Jack was quiet a moment. He’d suspected that Eddie Ng had been one of the shooters, but it was all circumstantial.
“So you know where he is?”
“Something like that.”
“Don’t fuck with me, boy,” snapped Jack.
“Help me out?”
“Talk,” Jack waited.
“He’s from Seattle.” The kid’s words followed a deep sigh. “My cousin mentioned it last year.” Both of his knees were pumping now.
“Where in Seattle?”
“That’s all I know. Chinatown, maybe.”
“Maybe? There’s a lot of Chinese in Seattle, boy.”
“That’s all I know. Please.”
Jack shook his head in disbelief, and left the kid in the room. The uniformed cop gave Jack the kid’s driver’s license while he sweated it out. Jack took the information and ran it for priors and warrants as he reviewed the OTB shoot-out case file.

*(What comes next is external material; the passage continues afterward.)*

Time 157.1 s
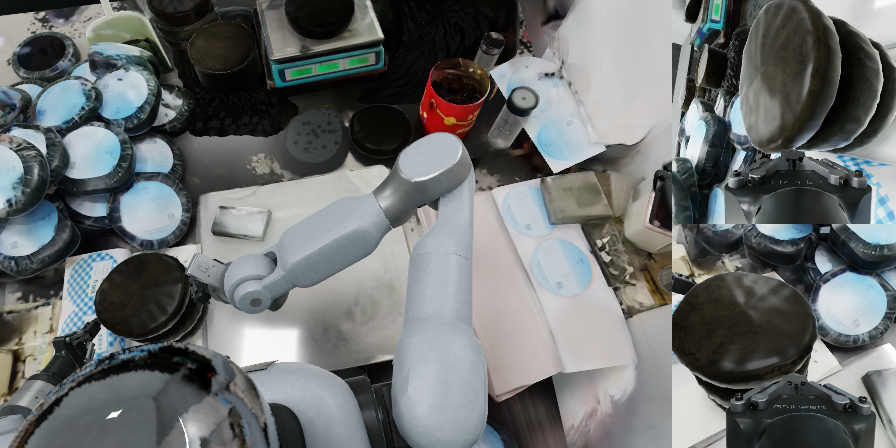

The reports had tallied up six dead near OTB; five were confirmed Ghost gangbangers, and the sixth was an old Chinese man who’d happened to be in the wrong place at the wrong time and caught himself a cardiac.
The final victim was the Ghost Legion dailo himself, Lucky, who might never regain conciousness.

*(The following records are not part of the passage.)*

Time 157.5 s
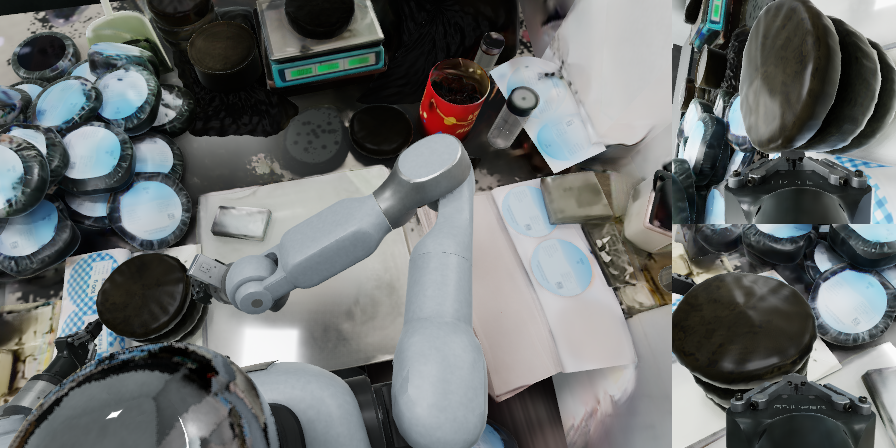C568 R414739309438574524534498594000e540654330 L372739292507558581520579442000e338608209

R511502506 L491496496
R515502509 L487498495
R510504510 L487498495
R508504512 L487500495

Seattle PD already had Eddie’s juvenile mug shot that Jack had forwarded via the Wanted posters, but if they focused on Eddie’s height of four foot seven, they’d have a better chance of spotting him. There were a lot of short Chinese around, but not too many that short.
Jack decided he’d give Seattle PD a reach-out and a heads-up, see if Eddie turned up in the older West Coast Chinatown.
Priors and Warrants came up negative for the Boston Chinese kid. Jack had already figured the arrest was a “meatball” bust anyway, with an overzealous cop trying to make a weapons-possession rap off a questionable traffic stop, a case that’d probably be tossed by a grand jury, more waste of taxpayer money and time.
Jack went back into the room.
The kid’s eyes were big, scared, hoping against hope.
“First thing,” Jack said. “You can forget about getting the knife back.” He flipped the driver’s license onto the table and the kid sat straight up. “Second,” Jack continued, “Don’t come down here again.” He tossed him his Red Sox cap. “Next time they’ll grab you for ‘driving while Chinese.’ Know what I’m saying?”
The kid jumped up and practically kowtowed to Jack all the way out the door. Jack heard his footsteps bounding down the stairs to freedom.
Putting away the OTB shoot-out case file, Jack decided to give Billy Bow a call.